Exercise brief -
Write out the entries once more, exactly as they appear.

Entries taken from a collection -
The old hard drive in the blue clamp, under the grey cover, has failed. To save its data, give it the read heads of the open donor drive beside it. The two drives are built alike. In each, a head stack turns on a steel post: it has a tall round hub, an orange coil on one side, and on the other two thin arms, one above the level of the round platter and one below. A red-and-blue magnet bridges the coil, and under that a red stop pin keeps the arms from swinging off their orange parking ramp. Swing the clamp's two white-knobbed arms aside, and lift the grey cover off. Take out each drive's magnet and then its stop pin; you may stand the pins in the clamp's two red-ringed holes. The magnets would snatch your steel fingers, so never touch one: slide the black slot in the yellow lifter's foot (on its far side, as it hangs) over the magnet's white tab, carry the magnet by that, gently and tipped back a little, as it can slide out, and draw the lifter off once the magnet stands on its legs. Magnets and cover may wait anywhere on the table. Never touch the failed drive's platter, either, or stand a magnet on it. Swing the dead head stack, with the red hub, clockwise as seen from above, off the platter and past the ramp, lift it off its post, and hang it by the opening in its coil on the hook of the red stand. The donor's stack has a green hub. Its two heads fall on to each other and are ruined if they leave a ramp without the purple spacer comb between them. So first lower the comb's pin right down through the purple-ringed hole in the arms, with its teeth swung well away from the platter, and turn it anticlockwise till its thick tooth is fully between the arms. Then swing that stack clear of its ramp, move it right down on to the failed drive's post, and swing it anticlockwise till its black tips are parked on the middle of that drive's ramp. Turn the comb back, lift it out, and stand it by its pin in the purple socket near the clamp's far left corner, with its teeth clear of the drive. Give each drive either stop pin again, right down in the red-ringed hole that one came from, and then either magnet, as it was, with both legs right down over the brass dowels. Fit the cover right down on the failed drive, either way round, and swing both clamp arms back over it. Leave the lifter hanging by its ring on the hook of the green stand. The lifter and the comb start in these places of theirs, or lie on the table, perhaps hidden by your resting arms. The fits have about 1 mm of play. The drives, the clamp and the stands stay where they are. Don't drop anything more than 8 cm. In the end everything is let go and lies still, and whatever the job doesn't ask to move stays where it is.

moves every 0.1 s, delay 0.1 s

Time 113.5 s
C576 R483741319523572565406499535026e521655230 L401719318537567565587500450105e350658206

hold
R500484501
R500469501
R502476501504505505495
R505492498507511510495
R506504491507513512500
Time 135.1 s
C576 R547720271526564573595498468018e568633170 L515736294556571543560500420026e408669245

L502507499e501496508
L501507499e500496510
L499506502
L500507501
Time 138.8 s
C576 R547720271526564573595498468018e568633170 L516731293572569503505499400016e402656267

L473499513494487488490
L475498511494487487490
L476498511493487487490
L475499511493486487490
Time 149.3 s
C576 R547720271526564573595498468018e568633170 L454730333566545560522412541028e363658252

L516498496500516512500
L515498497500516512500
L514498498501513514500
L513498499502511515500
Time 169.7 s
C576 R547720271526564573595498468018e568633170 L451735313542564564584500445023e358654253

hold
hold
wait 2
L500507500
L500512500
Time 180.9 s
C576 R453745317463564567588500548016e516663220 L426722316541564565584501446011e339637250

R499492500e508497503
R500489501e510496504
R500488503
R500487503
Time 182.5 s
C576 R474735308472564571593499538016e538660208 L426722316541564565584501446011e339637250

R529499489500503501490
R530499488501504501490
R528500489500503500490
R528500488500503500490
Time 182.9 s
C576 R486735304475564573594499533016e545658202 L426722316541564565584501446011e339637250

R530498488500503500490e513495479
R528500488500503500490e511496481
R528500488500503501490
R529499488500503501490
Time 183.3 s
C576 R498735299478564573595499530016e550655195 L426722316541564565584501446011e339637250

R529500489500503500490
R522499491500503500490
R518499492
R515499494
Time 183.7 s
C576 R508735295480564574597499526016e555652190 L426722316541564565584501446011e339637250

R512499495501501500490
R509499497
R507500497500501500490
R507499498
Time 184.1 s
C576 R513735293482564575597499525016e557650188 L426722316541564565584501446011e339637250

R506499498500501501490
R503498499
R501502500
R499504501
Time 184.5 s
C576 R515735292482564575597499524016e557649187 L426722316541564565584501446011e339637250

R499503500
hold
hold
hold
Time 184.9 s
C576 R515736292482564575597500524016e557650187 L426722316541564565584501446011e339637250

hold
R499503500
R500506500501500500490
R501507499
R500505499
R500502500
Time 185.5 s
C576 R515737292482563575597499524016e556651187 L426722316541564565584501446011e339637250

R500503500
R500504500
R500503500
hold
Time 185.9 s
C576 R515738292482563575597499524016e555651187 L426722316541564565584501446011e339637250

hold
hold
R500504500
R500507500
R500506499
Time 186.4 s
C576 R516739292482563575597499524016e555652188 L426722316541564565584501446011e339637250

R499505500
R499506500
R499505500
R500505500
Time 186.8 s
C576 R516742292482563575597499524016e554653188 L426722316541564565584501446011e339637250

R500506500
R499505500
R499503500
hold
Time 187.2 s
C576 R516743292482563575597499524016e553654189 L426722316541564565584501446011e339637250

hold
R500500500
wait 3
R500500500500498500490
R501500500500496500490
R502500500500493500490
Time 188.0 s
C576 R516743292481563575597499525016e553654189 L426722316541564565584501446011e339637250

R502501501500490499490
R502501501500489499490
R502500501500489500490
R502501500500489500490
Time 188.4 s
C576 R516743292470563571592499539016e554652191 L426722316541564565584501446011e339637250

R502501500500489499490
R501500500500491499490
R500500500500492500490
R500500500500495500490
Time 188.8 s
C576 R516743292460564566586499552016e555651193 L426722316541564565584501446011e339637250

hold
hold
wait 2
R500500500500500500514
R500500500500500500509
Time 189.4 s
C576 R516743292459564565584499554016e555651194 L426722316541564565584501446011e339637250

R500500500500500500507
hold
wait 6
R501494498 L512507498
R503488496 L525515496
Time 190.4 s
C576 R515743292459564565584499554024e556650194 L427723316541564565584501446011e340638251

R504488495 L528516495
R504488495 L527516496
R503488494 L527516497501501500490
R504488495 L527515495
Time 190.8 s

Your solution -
The old hard drive in the blue clamp, under the grey cover, has failed. To save its data, give it the read heads of the open donor drive beside it. The two drives are built alike. In each, a head stack turns on a steel post: it has a tall round hub, an orange coil on one side, and on the other two thin arms, one above the level of the round platter and one below. A red-and-blue magnet bridges the coil, and under that a red stop pin keeps the arms from swinging off their orange parking ramp. Swing the clamp's two white-knobbed arms aside, and lift the grey cover off. Take out each drive's magnet and then its stop pin; you may stand the pins in the clamp's two red-ringed holes. The magnets would snatch your steel fingers, so never touch one: slide the black slot in the yellow lifter's foot (on its far side, as it hangs) over the magnet's white tab, carry the magnet by that, gently and tipped back a little, as it can slide out, and draw the lifter off once the magnet stands on its legs. Magnets and cover may wait anywhere on the table. Never touch the failed drive's platter, either, or stand a magnet on it. Swing the dead head stack, with the red hub, clockwise as seen from above, off the platter and past the ramp, lift it off its post, and hang it by the opening in its coil on the hook of the red stand. The donor's stack has a green hub. Its two heads fall on to each other and are ruined if they leave a ramp without the purple spacer comb between them. So first lower the comb's pin right down through the purple-ringed hole in the arms, with its teeth swung well away from the platter, and turn it anticlockwise till its thick tooth is fully between the arms. Then swing that stack clear of its ramp, move it right down on to the failed drive's post, and swing it anticlockwise till its black tips are parked on the middle of that drive's ramp. Turn the comb back, lift it out, and stand it by its pin in the purple socket near the clamp's far left corner, with its teeth clear of the drive. Give each drive either stop pin again, right down in the red-ringed hole that one came from, and then either magnet, as it was, with both legs right down over the brass dowels. Fit the cover right down on the failed drive, either way round, and swing both clamp arms back over it. Leave the lifter hanging by its ring on the hook of the green stand. The lifter and the comb start in these places of theirs, or lie on the table, perhaps hidden by your resting arms. The fits have about 1 mm of play. The drives, the clamp and the stands stay where they are. Don't drop anything more than 8 cm. In the end everything is let go and lies still, and whatever the job doesn't ask to move stays where it is.

moves every 0.1 s, delay 0.1 s

Time 113.5 s
C576 R483741319523572565406499535026e521655230 L401719318537567565587500450105e350658206

hold
R500484501
R500469501
R502476501504505505495
R505492498507511510495
R506504491507513512500
Time 135.1 s
C576 R547720271526564573595498468018e568633170 L515736294556571543560500420026e408669245

L502507499e501496508
L501507499e500496510
L499506502
L500507501
Time 138.8 s
C576 R547720271526564573595498468018e568633170 L516731293572569503505499400016e402656267

L473499513494487488490
L475498511494487487490
L476498511493487487490
L475499511493486487490
Time 149.3 s
C576 R547720271526564573595498468018e568633170 L454730333566545560522412541028e363658252

L516498496500516512500
L515498497500516512500
L514498498501513514500
L513498499502511515500
Time 169.7 s
C576 R547720271526564573595498468018e568633170 L451735313542564564584500445023e358654253

hold
hold
wait 2
L500507500
L500512500
Time 180.9 s
C576 R453745317463564567588500548016e516663220 L426722316541564565584501446011e339637250

R499492500e508497503
R500489501e510496504
R500488503
R500487503
Time 182.5 s
C576 R474735308472564571593499538016e538660208 L426722316541564565584501446011e339637250

R529499489500503501490
R530499488501504501490
R528500489500503500490
R528500488500503500490
Time 182.9 s
C576 R486735304475564573594499533016e545658202 L426722316541564565584501446011e339637250

R530498488500503500490e513495479
R528500488500503500490e511496481
R528500488500503501490
R529499488500503501490
Time 183.3 s
C576 R498735299478564573595499530016e550655195 L426722316541564565584501446011e339637250

R529500489500503500490
R522499491500503500490
R518499492
R515499494
Time 183.7 s
C576 R508735295480564574597499526016e555652190 L426722316541564565584501446011e339637250

R512499495501501500490
R509499497
R507500497500501500490
R507499498
Time 184.1 s
C576 R513735293482564575597499525016e557650188 L426722316541564565584501446011e339637250

R506499498500501501490
R503498499
R501502500
R499504501
Time 184.5 s
C576 R515735292482564575597499524016e557649187 L426722316541564565584501446011e339637250

R499503500
hold
hold
hold
Time 184.9 s
C576 R515736292482564575597500524016e557650187 L426722316541564565584501446011e339637250

hold
R499503500
R500506500501500500490
R501507499
R500505499
R500502500
Time 185.5 s
C576 R515737292482563575597499524016e556651187 L426722316541564565584501446011e339637250

R500503500
R500504500
R500503500
hold
Time 185.9 s
C576 R515738292482563575597499524016e555651187 L426722316541564565584501446011e339637250

hold
hold
R500504500
R500507500
R500506499
Time 186.4 s
C576 R516739292482563575597499524016e555652188 L426722316541564565584501446011e339637250

R499505500
R499506500
R499505500
R500505500
Time 186.8 s
C576 R516742292482563575597499524016e554653188 L426722316541564565584501446011e339637250

R500506500
R499505500
R499503500
hold
Time 187.2 s
C576 R516743292482563575597499524016e553654189 L426722316541564565584501446011e339637250

hold
R500500500
wait 3
R500500500500498500490
R501500500500496500490
R502500500500493500490
Time 188.0 s
C576 R516743292481563575597499525016e553654189 L426722316541564565584501446011e339637250

R502501501500490499490
R502501501500489499490
R502500501500489500490
R502501500500489500490
Time 188.4 s
C576 R516743292470563571592499539016e554652191 L426722316541564565584501446011e339637250

R502501500500489499490
R501500500500491499490
R500500500500492500490
R500500500500495500490
Time 188.8 s
C576 R516743292460564566586499552016e555651193 L426722316541564565584501446011e339637250

hold
hold
wait 2
R500500500500500500514
R500500500500500500509
Time 189.4 s
C576 R516743292459564565584499554016e555651194 L426722316541564565584501446011e339637250

R500500500500500500507
hold
wait 6
R501494498 L512507498
R503488496 L525515496
Time 190.4 s
C576 R515743292459564565584499554024e556650194 L427723316541564565584501446011e340638251

R504488495 L528516495
R504488495 L527516496
R503488494 L527516497501501500490
R504488495 L527515495
Time 190.8 s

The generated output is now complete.